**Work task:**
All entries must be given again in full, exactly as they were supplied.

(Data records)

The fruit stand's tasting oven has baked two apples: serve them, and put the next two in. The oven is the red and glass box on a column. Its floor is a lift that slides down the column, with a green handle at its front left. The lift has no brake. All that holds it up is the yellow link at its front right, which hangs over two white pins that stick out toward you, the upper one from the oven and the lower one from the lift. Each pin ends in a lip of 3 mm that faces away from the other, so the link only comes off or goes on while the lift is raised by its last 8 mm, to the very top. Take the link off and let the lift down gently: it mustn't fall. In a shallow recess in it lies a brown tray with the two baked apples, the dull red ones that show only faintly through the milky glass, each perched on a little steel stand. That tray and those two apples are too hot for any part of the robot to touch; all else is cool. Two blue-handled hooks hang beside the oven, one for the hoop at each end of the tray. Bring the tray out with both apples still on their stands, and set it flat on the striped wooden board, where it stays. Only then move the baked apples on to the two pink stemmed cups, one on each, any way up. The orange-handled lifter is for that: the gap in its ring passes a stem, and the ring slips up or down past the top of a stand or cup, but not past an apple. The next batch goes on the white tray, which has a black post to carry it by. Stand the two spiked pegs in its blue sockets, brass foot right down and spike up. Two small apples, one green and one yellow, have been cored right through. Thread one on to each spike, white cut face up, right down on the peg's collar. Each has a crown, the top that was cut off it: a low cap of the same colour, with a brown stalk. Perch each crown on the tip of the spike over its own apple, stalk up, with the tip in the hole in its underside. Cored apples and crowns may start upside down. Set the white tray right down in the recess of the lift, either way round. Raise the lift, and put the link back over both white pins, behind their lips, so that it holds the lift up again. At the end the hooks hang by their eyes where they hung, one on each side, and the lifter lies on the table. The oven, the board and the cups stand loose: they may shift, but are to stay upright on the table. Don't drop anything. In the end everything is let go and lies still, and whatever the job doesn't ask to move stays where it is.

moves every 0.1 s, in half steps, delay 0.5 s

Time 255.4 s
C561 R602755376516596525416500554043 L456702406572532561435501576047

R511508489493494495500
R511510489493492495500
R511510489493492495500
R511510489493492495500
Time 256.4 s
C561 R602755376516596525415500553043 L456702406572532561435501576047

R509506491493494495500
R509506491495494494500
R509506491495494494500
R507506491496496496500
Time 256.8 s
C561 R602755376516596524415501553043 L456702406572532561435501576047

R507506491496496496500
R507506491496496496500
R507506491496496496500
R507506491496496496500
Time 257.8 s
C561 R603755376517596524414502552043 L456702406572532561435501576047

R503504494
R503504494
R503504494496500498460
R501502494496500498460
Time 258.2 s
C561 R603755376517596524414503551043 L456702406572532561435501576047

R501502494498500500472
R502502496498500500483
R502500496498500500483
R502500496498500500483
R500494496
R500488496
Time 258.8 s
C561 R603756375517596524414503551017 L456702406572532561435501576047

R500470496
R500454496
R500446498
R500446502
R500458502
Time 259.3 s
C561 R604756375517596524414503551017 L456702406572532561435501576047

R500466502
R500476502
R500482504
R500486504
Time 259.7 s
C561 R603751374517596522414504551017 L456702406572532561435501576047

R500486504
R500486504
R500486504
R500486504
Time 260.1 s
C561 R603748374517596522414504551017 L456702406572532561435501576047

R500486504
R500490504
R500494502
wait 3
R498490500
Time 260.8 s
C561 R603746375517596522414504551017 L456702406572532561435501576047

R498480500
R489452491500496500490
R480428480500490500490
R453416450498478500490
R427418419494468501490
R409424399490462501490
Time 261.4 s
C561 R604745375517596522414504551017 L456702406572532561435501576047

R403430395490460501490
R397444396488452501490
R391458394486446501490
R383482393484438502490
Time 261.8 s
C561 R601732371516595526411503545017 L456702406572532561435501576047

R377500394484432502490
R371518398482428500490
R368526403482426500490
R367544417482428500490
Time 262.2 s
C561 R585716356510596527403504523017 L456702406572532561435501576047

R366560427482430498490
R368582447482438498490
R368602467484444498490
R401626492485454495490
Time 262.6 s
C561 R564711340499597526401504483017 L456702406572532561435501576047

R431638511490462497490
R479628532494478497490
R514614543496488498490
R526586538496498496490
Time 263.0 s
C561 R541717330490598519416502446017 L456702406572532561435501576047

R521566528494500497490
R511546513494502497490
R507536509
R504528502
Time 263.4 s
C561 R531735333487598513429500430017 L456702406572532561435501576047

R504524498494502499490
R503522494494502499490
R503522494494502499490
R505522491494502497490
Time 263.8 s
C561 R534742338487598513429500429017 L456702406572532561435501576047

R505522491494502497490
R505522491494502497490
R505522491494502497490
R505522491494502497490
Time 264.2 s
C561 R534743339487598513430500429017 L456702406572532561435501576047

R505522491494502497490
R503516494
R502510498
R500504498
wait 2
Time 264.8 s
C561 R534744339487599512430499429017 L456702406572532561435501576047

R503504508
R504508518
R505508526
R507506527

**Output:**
The fruit stand's tasting oven has baked two apples: serve them, and put the next two in. The oven is the red and glass box on a column. Its floor is a lift that slides down the column, with a green handle at its front left. The lift has no brake. All that holds it up is the yellow link at its front right, which hangs over two white pins that stick out toward you, the upper one from the oven and the lower one from the lift. Each pin ends in a lip of 3 mm that faces away from the other, so the link only comes off or goes on while the lift is raised by its last 8 mm, to the very top. Take the link off and let the lift down gently: it mustn't fall. In a shallow recess in it lies a brown tray with the two baked apples, the dull red ones that show only faintly through the milky glass, each perched on a little steel stand. That tray and those two apples are too hot for any part of the robot to touch; all else is cool. Two blue-handled hooks hang beside the oven, one for the hoop at each end of the tray. Bring the tray out with both apples still on their stands, and set it flat on the striped wooden board, where it stays. Only then move the baked apples on to the two pink stemmed cups, one on each, any way up. The orange-handled lifter is for that: the gap in its ring passes a stem, and the ring slips up or down past the top of a stand or cup, but not past an apple. The next batch goes on the white tray, which has a black post to carry it by. Stand the two spiked pegs in its blue sockets, brass foot right down and spike up. Two small apples, one green and one yellow, have been cored right through. Thread one on to each spike, white cut face up, right down on the peg's collar. Each has a crown, the top that was cut off it: a low cap of the same colour, with a brown stalk. Perch each crown on the tip of the spike over its own apple, stalk up, with the tip in the hole in its underside. Cored apples and crowns may start upside down. Set the white tray right down in the recess of the lift, either way round. Raise the lift, and put the link back over both white pins, behind their lips, so that it holds the lift up again. At the end the hooks hang by their eyes where they hung, one on each side, and the lifter lies on the table. The oven, the board and the cups stand loose: they may shift, but are to stay upright on the table. Don't drop anything. In the end everything is let go and lies still, and whatever the job doesn't ask to move stays where it is.

moves every 0.1 s, in half steps, delay 0.5 s

Time 255.4 s
C561 R602755376516596525416500554043 L456702406572532561435501576047

R511508489493494495500
R511510489493492495500
R511510489493492495500
R511510489493492495500
Time 256.4 s
C561 R602755376516596525415500553043 L456702406572532561435501576047

R509506491493494495500
R509506491495494494500
R509506491495494494500
R507506491496496496500
Time 256.8 s
C561 R602755376516596524415501553043 L456702406572532561435501576047

R507506491496496496500
R507506491496496496500
R507506491496496496500
R507506491496496496500
Time 257.8 s
C561 R603755376517596524414502552043 L456702406572532561435501576047

R503504494
R503504494
R503504494496500498460
R501502494496500498460
Time 258.2 s
C561 R603755376517596524414503551043 L456702406572532561435501576047

R501502494498500500472
R502502496498500500483
R502500496498500500483
R502500496498500500483
R500494496
R500488496
Time 258.8 s
C561 R603756375517596524414503551017 L456702406572532561435501576047

R500470496
R500454496
R500446498
R500446502
R500458502
Time 259.3 s
C561 R604756375517596524414503551017 L456702406572532561435501576047

R500466502
R500476502
R500482504
R500486504
Time 259.7 s
C561 R603751374517596522414504551017 L456702406572532561435501576047

R500486504
R500486504
R500486504
R500486504
Time 260.1 s
C561 R603748374517596522414504551017 L456702406572532561435501576047

R500486504
R500490504
R500494502
wait 3
R498490500
Time 260.8 s
C561 R603746375517596522414504551017 L456702406572532561435501576047

R498480500
R489452491500496500490
R480428480500490500490
R453416450498478500490
R427418419494468501490
R409424399490462501490
Time 261.4 s
C561 R604745375517596522414504551017 L456702406572532561435501576047

R403430395490460501490
R397444396488452501490
R391458394486446501490
R383482393484438502490
Time 261.8 s
C561 R601732371516595526411503545017 L456702406572532561435501576047

R377500394484432502490
R371518398482428500490
R368526403482426500490
R367544417482428500490
Time 262.2 s
C561 R585716356510596527403504523017 L456702406572532561435501576047

R366560427482430498490
R368582447482438498490
R368602467484444498490
R401626492485454495490
Time 262.6 s
C561 R564711340499597526401504483017 L456702406572532561435501576047

R431638511490462497490
R479628532494478497490
R514614543496488498490
R526586538496498496490
Time 263.0 s
C561 R541717330490598519416502446017 L456702406572532561435501576047

R521566528494500497490
R511546513494502497490
R507536509
R504528502
Time 263.4 s
C561 R531735333487598513429500430017 L456702406572532561435501576047

R504524498494502499490
R503522494494502499490
R503522494494502499490
R505522491494502497490
Time 263.8 s
C561 R534742338487598513429500429017 L456702406572532561435501576047

R505522491494502497490
R505522491494502497490
R505522491494502497490
R505522491494502497490
Time 264.2 s
C561 R534743339487598513430500429017 L456702406572532561435501576047

R505522491494502497490
R503516494
R502510498
R500504498
wait 2
Time 264.8 s
C561 R534744339487599512430499429017 L456702406572532561435501576047

R503504508
R504508518
R505508526
R507506527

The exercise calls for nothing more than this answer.